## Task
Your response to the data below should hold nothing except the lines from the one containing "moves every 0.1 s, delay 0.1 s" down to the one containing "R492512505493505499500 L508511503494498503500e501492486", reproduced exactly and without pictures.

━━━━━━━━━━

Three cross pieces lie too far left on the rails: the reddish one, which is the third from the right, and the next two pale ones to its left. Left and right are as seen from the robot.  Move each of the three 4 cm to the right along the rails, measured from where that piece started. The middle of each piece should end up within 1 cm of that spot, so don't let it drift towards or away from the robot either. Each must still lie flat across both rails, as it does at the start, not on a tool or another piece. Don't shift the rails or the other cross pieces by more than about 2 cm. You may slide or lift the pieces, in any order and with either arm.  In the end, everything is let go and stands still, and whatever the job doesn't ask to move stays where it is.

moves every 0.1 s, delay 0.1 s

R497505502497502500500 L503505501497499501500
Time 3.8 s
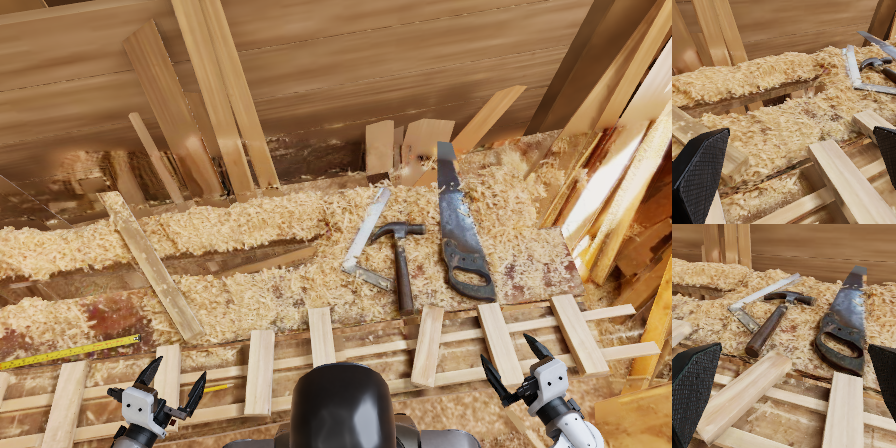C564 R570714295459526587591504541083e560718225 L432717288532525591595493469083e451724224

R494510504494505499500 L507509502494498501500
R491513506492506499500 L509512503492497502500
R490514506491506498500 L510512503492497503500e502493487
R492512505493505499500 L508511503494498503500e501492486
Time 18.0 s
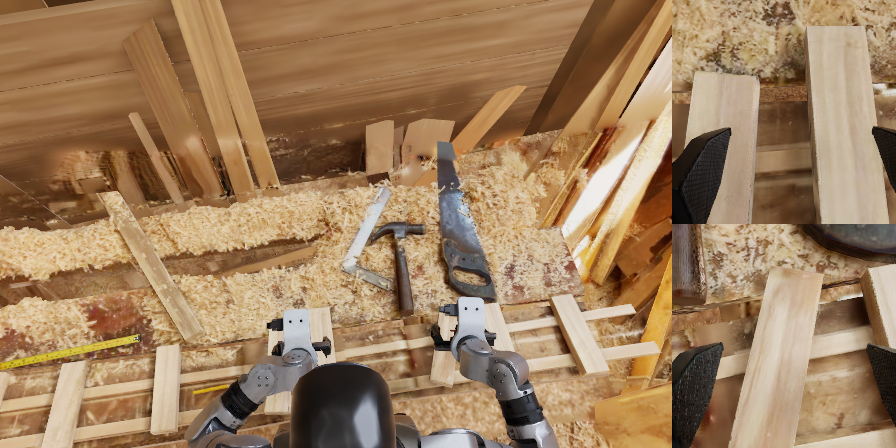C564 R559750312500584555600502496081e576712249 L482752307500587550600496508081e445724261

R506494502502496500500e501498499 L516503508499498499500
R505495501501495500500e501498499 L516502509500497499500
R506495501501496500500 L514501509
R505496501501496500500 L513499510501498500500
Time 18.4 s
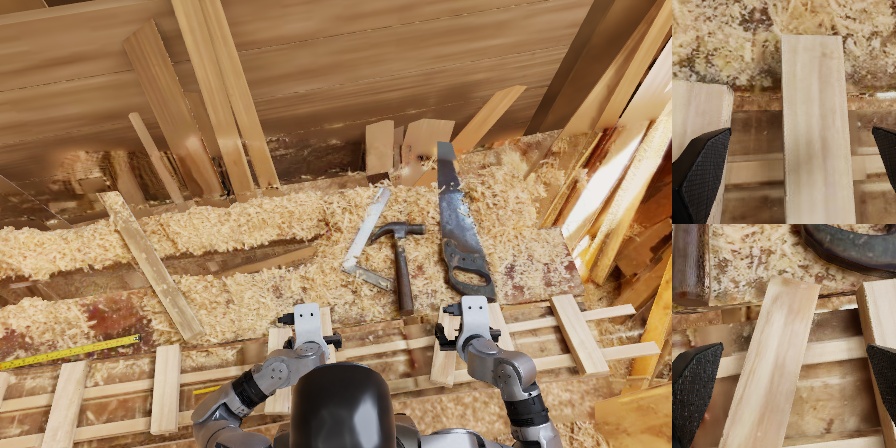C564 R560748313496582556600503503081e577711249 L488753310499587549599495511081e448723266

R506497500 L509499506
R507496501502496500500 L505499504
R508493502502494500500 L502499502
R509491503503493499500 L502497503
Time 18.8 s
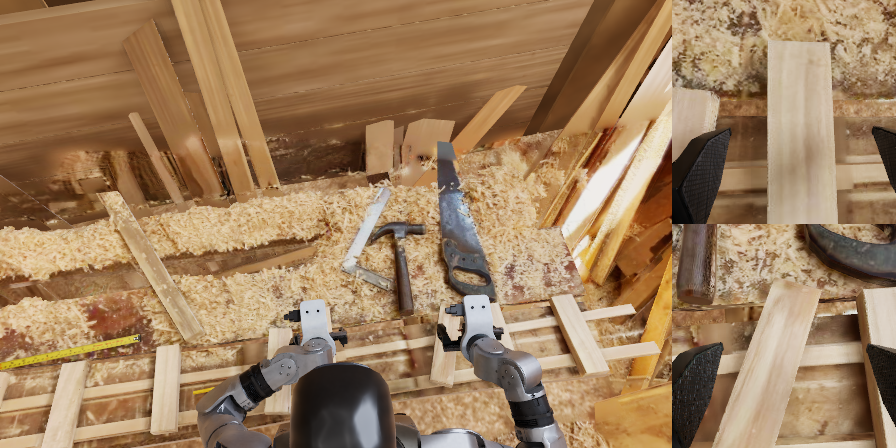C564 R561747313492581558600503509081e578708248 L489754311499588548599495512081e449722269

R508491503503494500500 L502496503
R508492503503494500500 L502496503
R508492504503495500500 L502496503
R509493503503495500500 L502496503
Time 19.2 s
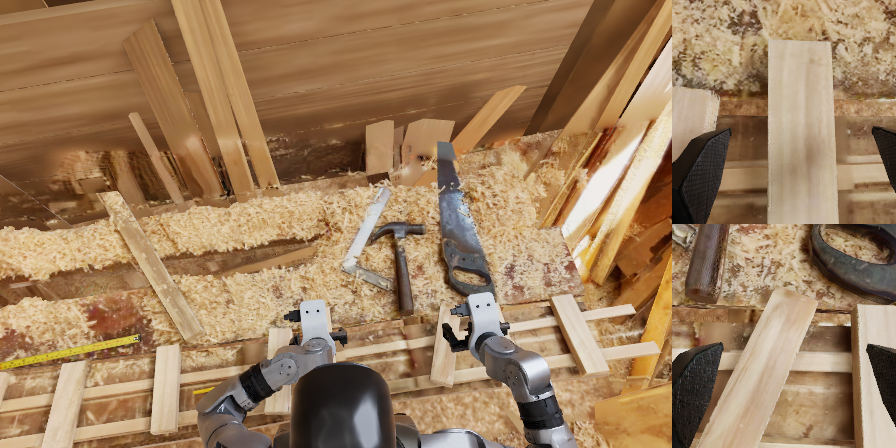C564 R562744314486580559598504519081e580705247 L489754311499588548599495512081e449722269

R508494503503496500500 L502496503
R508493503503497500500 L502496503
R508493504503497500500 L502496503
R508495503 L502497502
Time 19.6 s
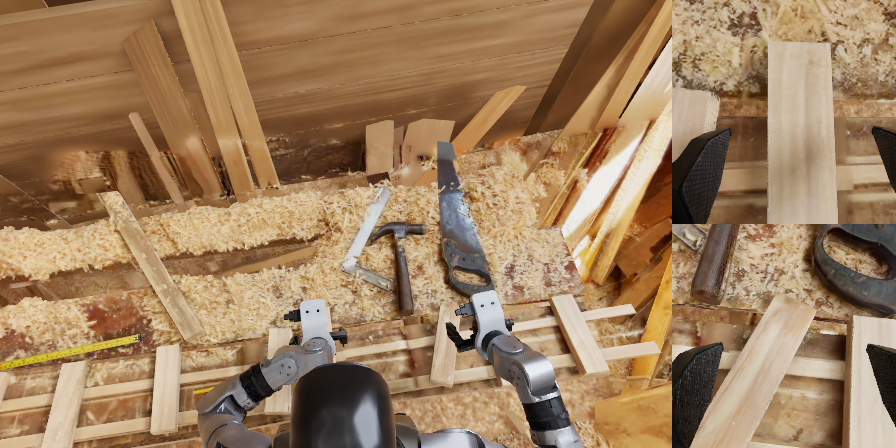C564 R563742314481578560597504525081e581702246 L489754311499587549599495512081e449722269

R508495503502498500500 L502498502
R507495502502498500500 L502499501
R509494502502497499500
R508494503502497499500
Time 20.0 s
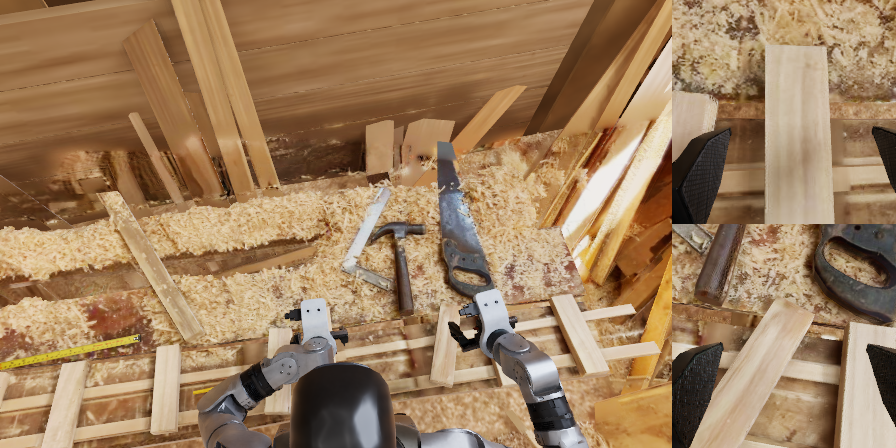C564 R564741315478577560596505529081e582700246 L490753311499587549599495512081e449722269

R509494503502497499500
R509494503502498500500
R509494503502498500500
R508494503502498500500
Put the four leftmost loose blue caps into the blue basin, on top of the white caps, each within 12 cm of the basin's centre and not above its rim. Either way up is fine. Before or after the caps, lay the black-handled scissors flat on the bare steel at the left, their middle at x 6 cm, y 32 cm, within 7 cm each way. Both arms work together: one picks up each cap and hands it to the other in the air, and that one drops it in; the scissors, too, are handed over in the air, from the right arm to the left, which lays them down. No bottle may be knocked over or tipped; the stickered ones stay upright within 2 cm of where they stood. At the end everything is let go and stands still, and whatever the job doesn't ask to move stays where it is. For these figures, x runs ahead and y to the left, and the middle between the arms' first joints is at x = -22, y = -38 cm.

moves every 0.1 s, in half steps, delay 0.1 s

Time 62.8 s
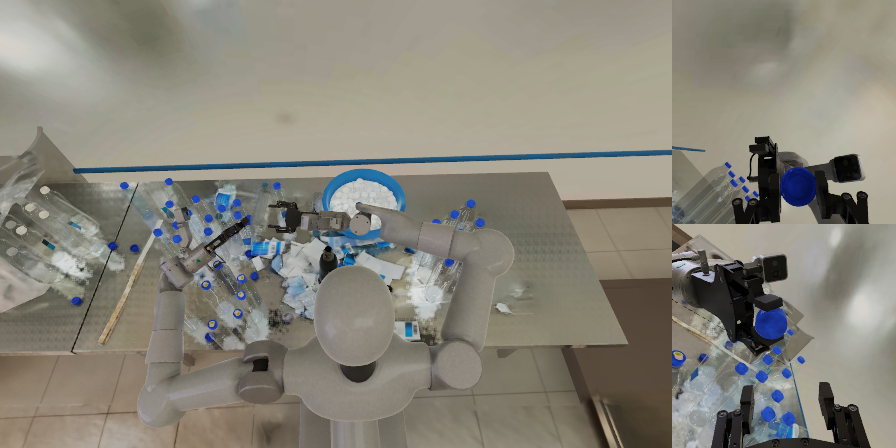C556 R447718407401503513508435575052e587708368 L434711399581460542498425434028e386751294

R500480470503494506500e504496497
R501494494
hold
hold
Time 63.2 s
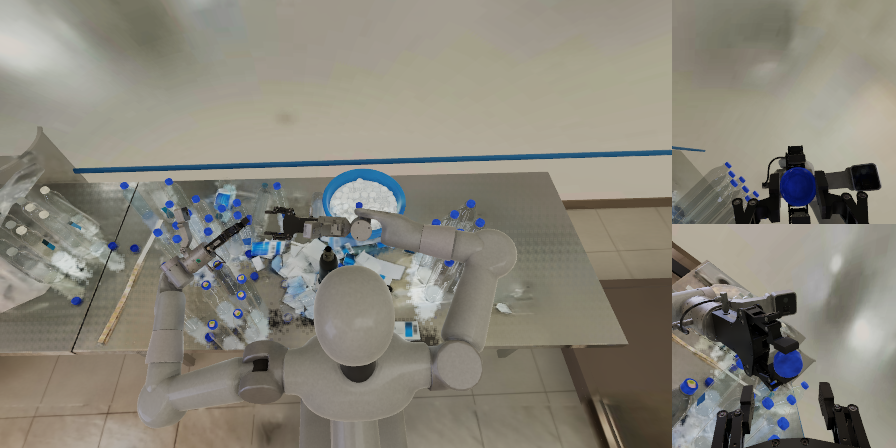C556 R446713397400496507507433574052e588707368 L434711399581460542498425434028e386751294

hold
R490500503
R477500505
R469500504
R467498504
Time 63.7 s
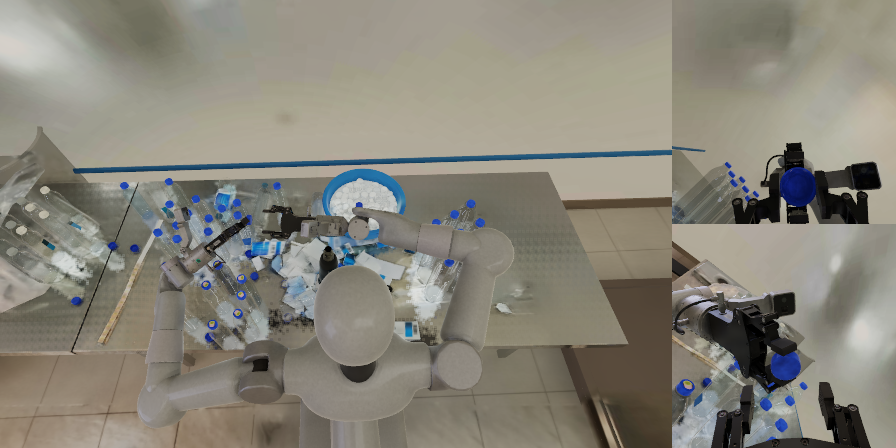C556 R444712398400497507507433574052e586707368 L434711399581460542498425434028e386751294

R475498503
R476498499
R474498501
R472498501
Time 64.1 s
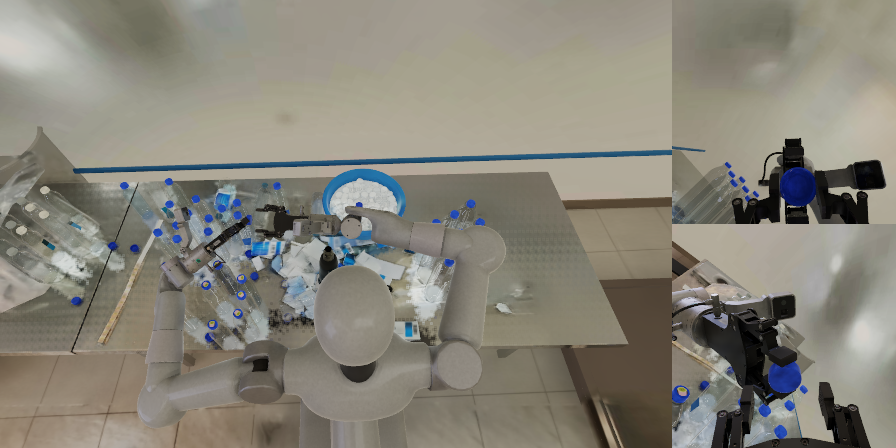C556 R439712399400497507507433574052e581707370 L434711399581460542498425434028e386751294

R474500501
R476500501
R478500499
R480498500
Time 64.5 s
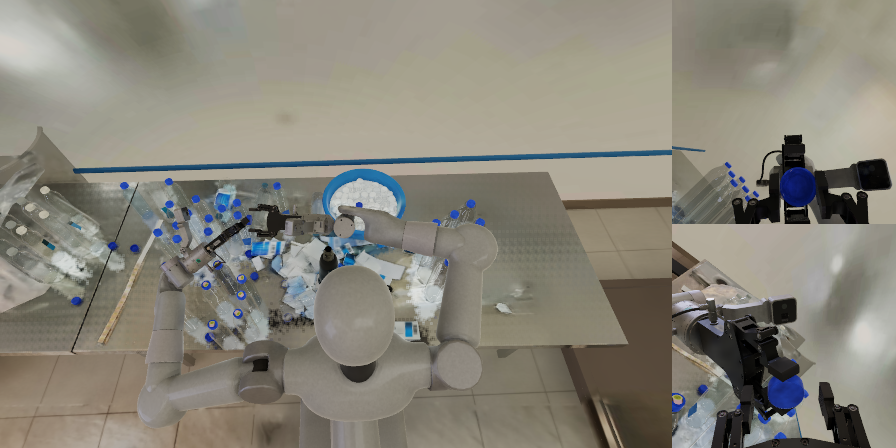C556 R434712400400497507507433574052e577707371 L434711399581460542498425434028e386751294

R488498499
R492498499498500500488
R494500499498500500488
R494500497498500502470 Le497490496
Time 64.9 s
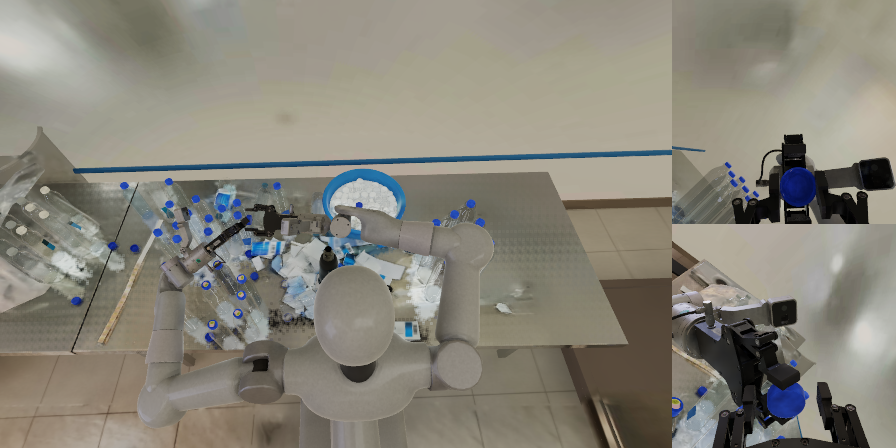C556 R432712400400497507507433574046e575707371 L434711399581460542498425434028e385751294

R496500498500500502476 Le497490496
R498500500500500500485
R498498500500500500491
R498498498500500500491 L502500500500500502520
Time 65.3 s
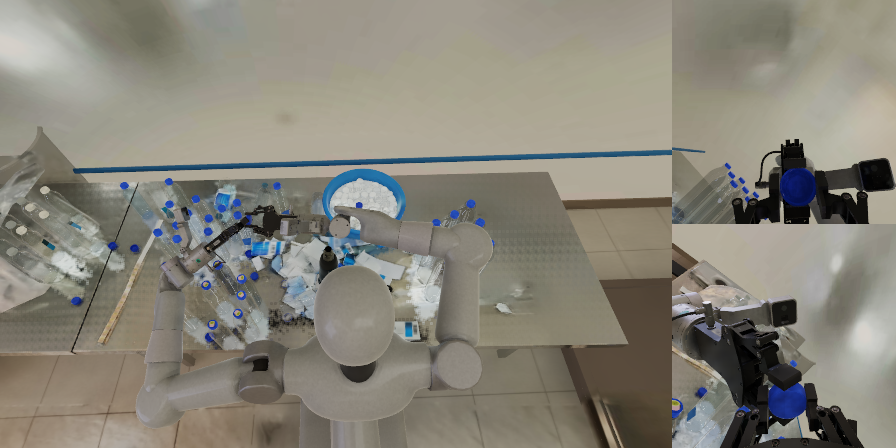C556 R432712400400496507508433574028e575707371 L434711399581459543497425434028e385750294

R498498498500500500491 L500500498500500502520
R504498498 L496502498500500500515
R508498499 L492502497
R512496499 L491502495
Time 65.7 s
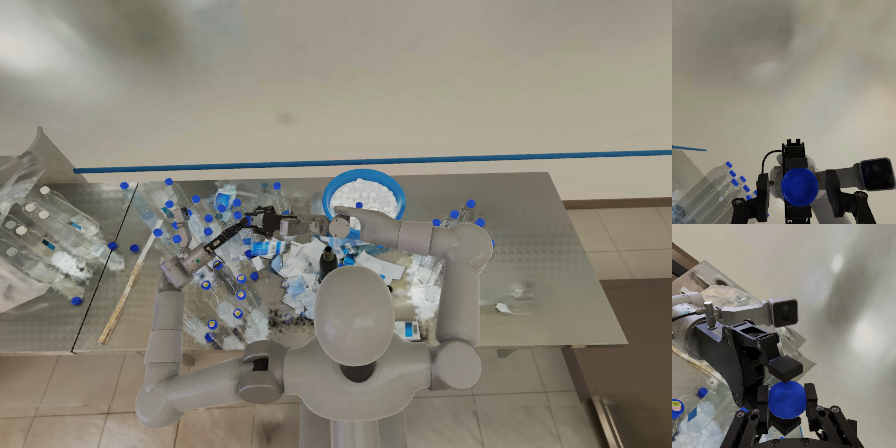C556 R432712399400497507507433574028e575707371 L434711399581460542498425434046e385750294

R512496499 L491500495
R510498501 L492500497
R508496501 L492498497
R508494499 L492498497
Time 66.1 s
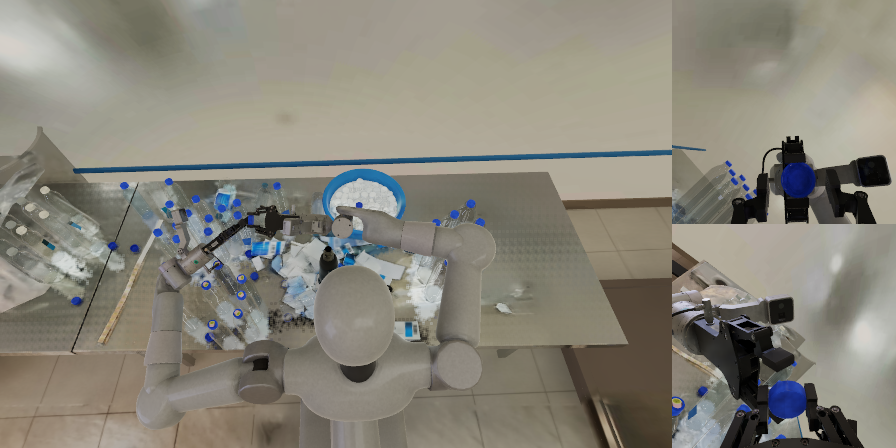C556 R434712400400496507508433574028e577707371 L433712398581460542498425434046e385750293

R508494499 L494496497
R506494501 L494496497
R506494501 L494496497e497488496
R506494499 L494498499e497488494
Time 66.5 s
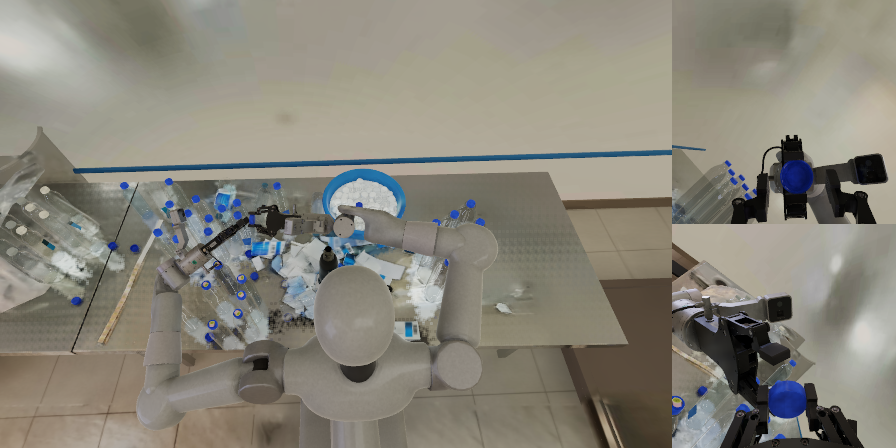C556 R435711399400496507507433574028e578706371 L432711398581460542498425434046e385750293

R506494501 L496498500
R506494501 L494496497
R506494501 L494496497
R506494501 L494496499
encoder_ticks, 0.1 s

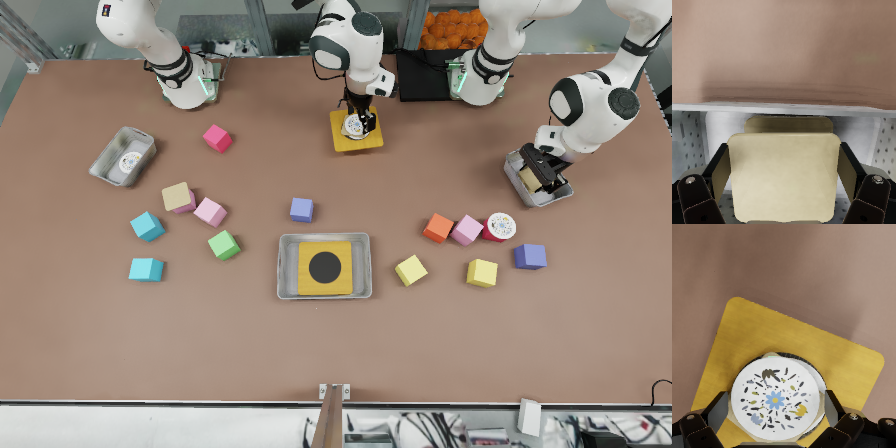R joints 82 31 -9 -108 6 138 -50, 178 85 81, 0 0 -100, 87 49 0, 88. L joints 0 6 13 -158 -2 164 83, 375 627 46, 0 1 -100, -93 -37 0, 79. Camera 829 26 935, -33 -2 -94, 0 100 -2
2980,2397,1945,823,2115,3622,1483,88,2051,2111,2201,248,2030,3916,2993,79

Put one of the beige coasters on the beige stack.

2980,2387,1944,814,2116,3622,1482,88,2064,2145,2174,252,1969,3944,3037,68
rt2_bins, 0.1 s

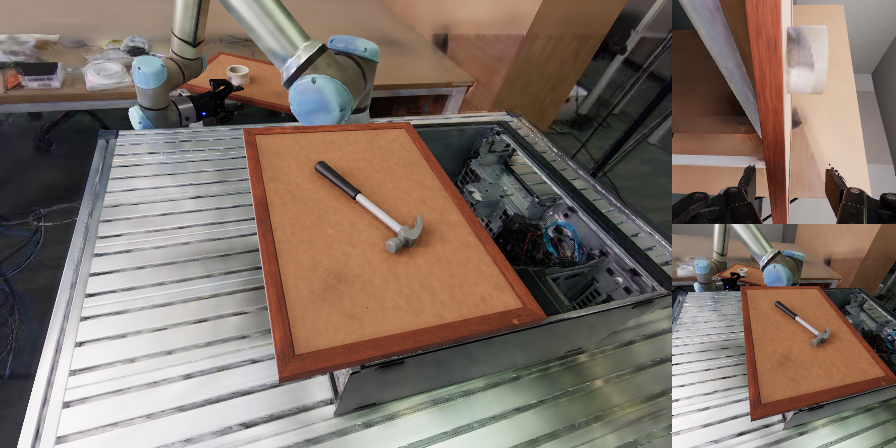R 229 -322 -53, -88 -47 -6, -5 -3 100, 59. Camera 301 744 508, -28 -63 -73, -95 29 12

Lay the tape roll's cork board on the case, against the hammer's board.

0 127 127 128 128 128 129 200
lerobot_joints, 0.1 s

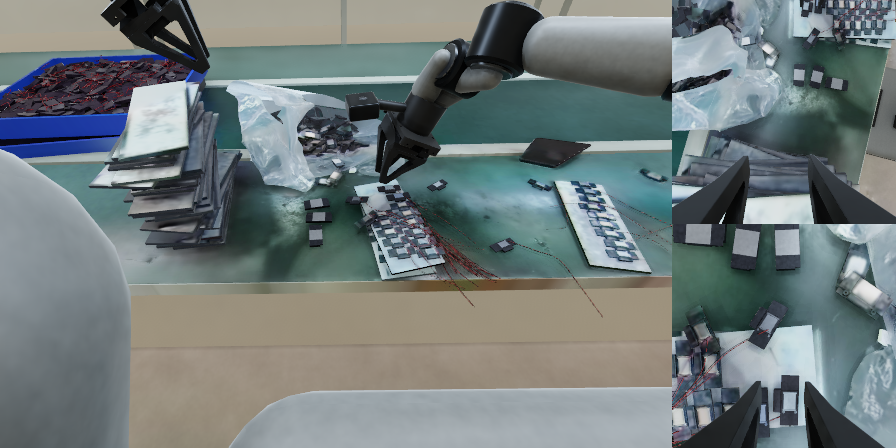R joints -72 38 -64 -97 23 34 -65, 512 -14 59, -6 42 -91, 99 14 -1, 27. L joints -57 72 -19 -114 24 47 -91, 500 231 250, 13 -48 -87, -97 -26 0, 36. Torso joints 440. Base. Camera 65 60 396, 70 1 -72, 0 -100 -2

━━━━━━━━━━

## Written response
moves every 0.1 s, delay 0.1 s

R497505502497502500500 L503505501497499501500
Time 3.8 s
C564 R570714295459526587591504541083e560718225 L432717288532525591595493469083e451724224

R494510504494505499500 L507509502494498501500
R491513506492506499500 L509512503492497502500
R490514506491506498500 L510512503492497503500e502493487
R492512505493505499500 L508511503494498503500e501492486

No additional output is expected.